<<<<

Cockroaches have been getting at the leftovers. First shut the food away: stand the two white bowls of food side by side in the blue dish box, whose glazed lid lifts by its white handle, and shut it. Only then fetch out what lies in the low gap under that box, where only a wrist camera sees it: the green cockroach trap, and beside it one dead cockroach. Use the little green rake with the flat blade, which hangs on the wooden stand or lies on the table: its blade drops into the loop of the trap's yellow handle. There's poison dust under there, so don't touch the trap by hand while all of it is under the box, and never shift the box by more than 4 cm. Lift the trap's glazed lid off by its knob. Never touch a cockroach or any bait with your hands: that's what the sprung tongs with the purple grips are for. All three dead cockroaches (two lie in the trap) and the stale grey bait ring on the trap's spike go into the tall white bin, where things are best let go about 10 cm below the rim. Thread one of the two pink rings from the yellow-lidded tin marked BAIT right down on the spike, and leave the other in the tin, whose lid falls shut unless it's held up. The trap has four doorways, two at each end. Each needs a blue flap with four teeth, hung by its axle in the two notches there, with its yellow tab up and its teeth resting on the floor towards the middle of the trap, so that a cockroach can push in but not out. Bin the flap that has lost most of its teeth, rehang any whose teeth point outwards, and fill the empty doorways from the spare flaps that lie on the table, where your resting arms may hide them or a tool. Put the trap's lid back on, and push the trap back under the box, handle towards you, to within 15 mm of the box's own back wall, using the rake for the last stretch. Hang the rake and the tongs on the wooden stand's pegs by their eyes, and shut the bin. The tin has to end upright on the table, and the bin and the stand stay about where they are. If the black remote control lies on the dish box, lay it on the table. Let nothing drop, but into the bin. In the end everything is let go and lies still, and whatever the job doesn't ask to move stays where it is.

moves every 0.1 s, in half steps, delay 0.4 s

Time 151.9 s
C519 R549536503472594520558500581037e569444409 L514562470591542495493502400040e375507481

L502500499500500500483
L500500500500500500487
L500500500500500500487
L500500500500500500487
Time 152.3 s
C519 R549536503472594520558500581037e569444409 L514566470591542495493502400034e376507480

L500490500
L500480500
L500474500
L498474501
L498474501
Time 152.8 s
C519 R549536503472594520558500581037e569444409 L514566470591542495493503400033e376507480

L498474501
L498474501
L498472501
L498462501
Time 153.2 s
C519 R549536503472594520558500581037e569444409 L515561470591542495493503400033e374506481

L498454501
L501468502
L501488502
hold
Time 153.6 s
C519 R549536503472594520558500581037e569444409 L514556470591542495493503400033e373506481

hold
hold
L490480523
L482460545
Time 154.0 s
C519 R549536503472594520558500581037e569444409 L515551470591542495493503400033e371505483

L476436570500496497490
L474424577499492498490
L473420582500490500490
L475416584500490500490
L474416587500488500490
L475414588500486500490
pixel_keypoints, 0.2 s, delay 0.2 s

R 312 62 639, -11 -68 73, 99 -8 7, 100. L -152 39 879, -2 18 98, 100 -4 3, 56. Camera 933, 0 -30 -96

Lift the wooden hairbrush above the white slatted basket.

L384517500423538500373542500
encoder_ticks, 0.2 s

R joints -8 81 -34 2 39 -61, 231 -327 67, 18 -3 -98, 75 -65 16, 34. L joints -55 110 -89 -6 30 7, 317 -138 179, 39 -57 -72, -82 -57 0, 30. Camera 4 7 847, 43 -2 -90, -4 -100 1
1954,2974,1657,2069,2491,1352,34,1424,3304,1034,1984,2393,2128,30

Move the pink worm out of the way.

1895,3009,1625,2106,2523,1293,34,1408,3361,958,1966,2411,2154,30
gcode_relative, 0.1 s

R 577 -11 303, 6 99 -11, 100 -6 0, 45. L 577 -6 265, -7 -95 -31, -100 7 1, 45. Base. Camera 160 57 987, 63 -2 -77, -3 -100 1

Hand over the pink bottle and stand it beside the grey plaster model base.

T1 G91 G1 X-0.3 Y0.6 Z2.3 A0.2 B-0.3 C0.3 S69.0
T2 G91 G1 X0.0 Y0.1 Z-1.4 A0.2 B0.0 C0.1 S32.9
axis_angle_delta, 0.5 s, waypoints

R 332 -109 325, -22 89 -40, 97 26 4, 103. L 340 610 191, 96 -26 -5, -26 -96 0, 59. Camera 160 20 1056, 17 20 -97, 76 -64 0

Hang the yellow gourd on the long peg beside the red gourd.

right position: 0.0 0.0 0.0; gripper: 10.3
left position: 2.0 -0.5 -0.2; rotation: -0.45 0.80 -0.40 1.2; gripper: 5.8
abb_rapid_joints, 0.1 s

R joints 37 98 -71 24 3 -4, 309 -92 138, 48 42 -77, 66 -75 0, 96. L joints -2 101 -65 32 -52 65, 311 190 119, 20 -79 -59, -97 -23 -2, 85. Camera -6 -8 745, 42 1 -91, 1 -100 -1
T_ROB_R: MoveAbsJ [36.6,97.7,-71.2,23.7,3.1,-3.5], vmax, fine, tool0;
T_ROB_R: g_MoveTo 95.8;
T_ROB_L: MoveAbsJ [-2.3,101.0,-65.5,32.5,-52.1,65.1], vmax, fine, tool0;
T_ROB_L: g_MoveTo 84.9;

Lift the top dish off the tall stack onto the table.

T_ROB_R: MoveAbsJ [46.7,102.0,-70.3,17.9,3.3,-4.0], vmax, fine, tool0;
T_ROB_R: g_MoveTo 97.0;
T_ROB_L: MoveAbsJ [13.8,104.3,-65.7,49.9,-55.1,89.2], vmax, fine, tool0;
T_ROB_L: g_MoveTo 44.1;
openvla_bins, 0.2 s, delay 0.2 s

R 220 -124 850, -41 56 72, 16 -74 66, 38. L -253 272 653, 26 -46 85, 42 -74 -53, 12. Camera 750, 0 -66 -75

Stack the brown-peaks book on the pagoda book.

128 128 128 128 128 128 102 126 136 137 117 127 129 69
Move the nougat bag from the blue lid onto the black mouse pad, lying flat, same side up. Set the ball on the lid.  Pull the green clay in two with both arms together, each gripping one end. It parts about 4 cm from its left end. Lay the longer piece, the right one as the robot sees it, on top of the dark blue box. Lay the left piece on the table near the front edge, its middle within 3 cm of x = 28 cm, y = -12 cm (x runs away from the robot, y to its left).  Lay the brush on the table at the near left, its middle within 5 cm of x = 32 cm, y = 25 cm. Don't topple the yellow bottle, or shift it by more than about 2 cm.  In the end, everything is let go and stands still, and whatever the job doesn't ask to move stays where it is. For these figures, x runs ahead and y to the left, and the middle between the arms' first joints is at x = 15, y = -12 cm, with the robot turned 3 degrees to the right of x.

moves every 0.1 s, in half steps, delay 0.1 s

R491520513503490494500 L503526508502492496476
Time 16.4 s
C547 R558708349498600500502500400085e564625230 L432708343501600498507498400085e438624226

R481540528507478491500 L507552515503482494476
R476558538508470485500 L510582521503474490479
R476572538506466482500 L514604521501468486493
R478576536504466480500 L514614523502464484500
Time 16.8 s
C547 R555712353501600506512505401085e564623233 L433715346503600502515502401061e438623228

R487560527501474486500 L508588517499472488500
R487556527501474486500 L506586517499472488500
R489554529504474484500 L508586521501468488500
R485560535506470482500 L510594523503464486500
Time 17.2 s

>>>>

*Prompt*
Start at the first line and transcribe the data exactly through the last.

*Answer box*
Cockroaches have been getting at the leftovers. First shut the food away: stand the two white bowls of food side by side in the blue dish box, whose glazed lid lifts by its white handle, and shut it. Only then fetch out what lies in the low gap under that box, where only a wrist camera sees it: the green cockroach trap, and beside it one dead cockroach. Use the little green rake with the flat blade, which hangs on the wooden stand or lies on the table: its blade drops into the loop of the trap's yellow handle. There's poison dust under there, so don't touch the trap by hand while all of it is under the box, and never shift the box by more than 4 cm. Lift the trap's glazed lid off by its knob. Never touch a cockroach or any bait with your hands: that's what the sprung tongs with the purple grips are for. All three dead cockroaches (two lie in the trap) and the stale grey bait ring on the trap's spike go into the tall white bin, where things are best let go about 10 cm below the rim. Thread one of the two pink rings from the yellow-lidded tin marked BAIT right down on the spike, and leave the other in the tin, whose lid falls shut unless it's held up. The trap has four doorways, two at each end. Each needs a blue flap with four teeth, hung by its axle in the two notches there, with its yellow tab up and its teeth resting on the floor towards the middle of the trap, so that a cockroach can push in but not out. Bin the flap that has lost most of its teeth, rehang any whose teeth point outwards, and fill the empty doorways from the spare flaps that lie on the table, where your resting arms may hide them or a tool. Put the trap's lid back on, and push the trap back under the box, handle towards you, to within 15 mm of the box's own back wall, using the rake for the last stretch. Hang the rake and the tongs on the wooden stand's pegs by their eyes, and shut the bin. The tin has to end upright on the table, and the bin and the stand stay about where they are. If the black remote control lies on the dish box, lay it on the table. Let nothing drop, but into the bin. In the end everything is let go and lies still, and whatever the job doesn't ask to move stays where it is.

moves every 0.1 s, in half steps, delay 0.4 s

Time 151.9 s
C519 R549536503472594520558500581037e569444409 L514562470591542495493502400040e375507481

L502500499500500500483
L500500500500500500487
L500500500500500500487
L500500500500500500487
Time 152.3 s
C519 R549536503472594520558500581037e569444409 L514566470591542495493502400034e376507480

L500490500
L500480500
L500474500
L498474501
L498474501
Time 152.8 s
C519 R549536503472594520558500581037e569444409 L514566470591542495493503400033e376507480

L498474501
L498474501
L498472501
L498462501
Time 153.2 s
C519 R549536503472594520558500581037e569444409 L515561470591542495493503400033e374506481

L498454501
L501468502
L501488502
hold
Time 153.6 s
C519 R549536503472594520558500581037e569444409 L514556470591542495493503400033e373506481

hold
hold
L490480523
L482460545
Time 154.0 s
C519 R549536503472594520558500581037e569444409 L515551470591542495493503400033e371505483

L476436570500496497490
L474424577499492498490
L473420582500490500490
L475416584500490500490
L474416587500488500490
L475414588500486500490
pixel_keypoints, 0.2 s, delay 0.2 s

R 312 62 639, -11 -68 73, 99 -8 7, 100. L -152 39 879, -2 18 98, 100 -4 3, 56. Camera 933, 0 -30 -96

Lift the wooden hairbrush above the white slatted basket.

L384517500423538500373542500
encoder_ticks, 0.2 s

R joints -8 81 -34 2 39 -61, 231 -327 67, 18 -3 -98, 75 -65 16, 34. L joints -55 110 -89 -6 30 7, 317 -138 179, 39 -57 -72, -82 -57 0, 30. Camera 4 7 847, 43 -2 -90, -4 -100 1
1954,2974,1657,2069,2491,1352,34,1424,3304,1034,1984,2393,2128,30

Move the pink worm out of the way.

1895,3009,1625,2106,2523,1293,34,1408,3361,958,1966,2411,2154,30
gcode_relative, 0.1 s

R 577 -11 303, 6 99 -11, 100 -6 0, 45. L 577 -6 265, -7 -95 -31, -100 7 1, 45. Base. Camera 160 57 987, 63 -2 -77, -3 -100 1

Hand over the pink bottle and stand it beside the grey plaster model base.

T1 G91 G1 X-0.3 Y0.6 Z2.3 A0.2 B-0.3 C0.3 S69.0
T2 G91 G1 X0.0 Y0.1 Z-1.4 A0.2 B0.0 C0.1 S32.9
axis_angle_delta, 0.5 s, waypoints

R 332 -109 325, -22 89 -40, 97 26 4, 103. L 340 610 191, 96 -26 -5, -26 -96 0, 59. Camera 160 20 1056, 17 20 -97, 76 -64 0

Hang the yellow gourd on the long peg beside the red gourd.

right position: 0.0 0.0 0.0; gripper: 10.3
left position: 2.0 -0.5 -0.2; rotation: -0.45 0.80 -0.40 1.2; gripper: 5.8
abb_rapid_joints, 0.1 s

R joints 37 98 -71 24 3 -4, 309 -92 138, 48 42 -77, 66 -75 0, 96. L joints -2 101 -65 32 -52 65, 311 190 119, 20 -79 -59, -97 -23 -2, 85. Camera -6 -8 745, 42 1 -91, 1 -100 -1
T_ROB_R: MoveAbsJ [36.6,97.7,-71.2,23.7,3.1,-3.5], vmax, fine, tool0;
T_ROB_R: g_MoveTo 95.8;
T_ROB_L: MoveAbsJ [-2.3,101.0,-65.5,32.5,-52.1,65.1], vmax, fine, tool0;
T_ROB_L: g_MoveTo 84.9;

Lift the top dish off the tall stack onto the table.

T_ROB_R: MoveAbsJ [46.7,102.0,-70.3,17.9,3.3,-4.0], vmax, fine, tool0;
T_ROB_R: g_MoveTo 97.0;
T_ROB_L: MoveAbsJ [13.8,104.3,-65.7,49.9,-55.1,89.2], vmax, fine, tool0;
T_ROB_L: g_MoveTo 44.1;
openvla_bins, 0.2 s, delay 0.2 s

R 220 -124 850, -41 56 72, 16 -74 66, 38. L -253 272 653, 26 -46 85, 42 -74 -53, 12. Camera 750, 0 -66 -75

Stack the brown-peaks book on the pagoda book.

128 128 128 128 128 128 102 126 136 137 117 127 129 69
Move the nougat bag from the blue lid onto the black mouse pad, lying flat, same side up. Set the ball on the lid.  Pull the green clay in two with both arms together, each gripping one end. It parts about 4 cm from its left end. Lay the longer piece, the right one as the robot sees it, on top of the dark blue box. Lay the left piece on the table near the front edge, its middle within 3 cm of x = 28 cm, y = -12 cm (x runs away from the robot, y to its left).  Lay the brush on the table at the near left, its middle within 5 cm of x = 32 cm, y = 25 cm. Don't topple the yellow bottle, or shift it by more than about 2 cm.  In the end, everything is let go and stands still, and whatever the job doesn't ask to move stays where it is. For these figures, x runs ahead and y to the left, and the middle between the arms' first joints is at x = 15, y = -12 cm, with the robot turned 3 degrees to the right of x.

moves every 0.1 s, in half steps, delay 0.1 s

R491520513503490494500 L503526508502492496476
Time 16.4 s
C547 R558708349498600500502500400085e564625230 L432708343501600498507498400085e438624226

R481540528507478491500 L507552515503482494476
R476558538508470485500 L510582521503474490479
R476572538506466482500 L514604521501468486493
R478576536504466480500 L514614523502464484500
Time 16.8 s
C547 R555712353501600506512505401085e564623233 L433715346503600502515502401061e438623228

R487560527501474486500 L508588517499472488500
R487556527501474486500 L506586517499472488500
R489554529504474484500 L508586521501468488500
R485560535506470482500 L510594523503464486500
Time 17.2 s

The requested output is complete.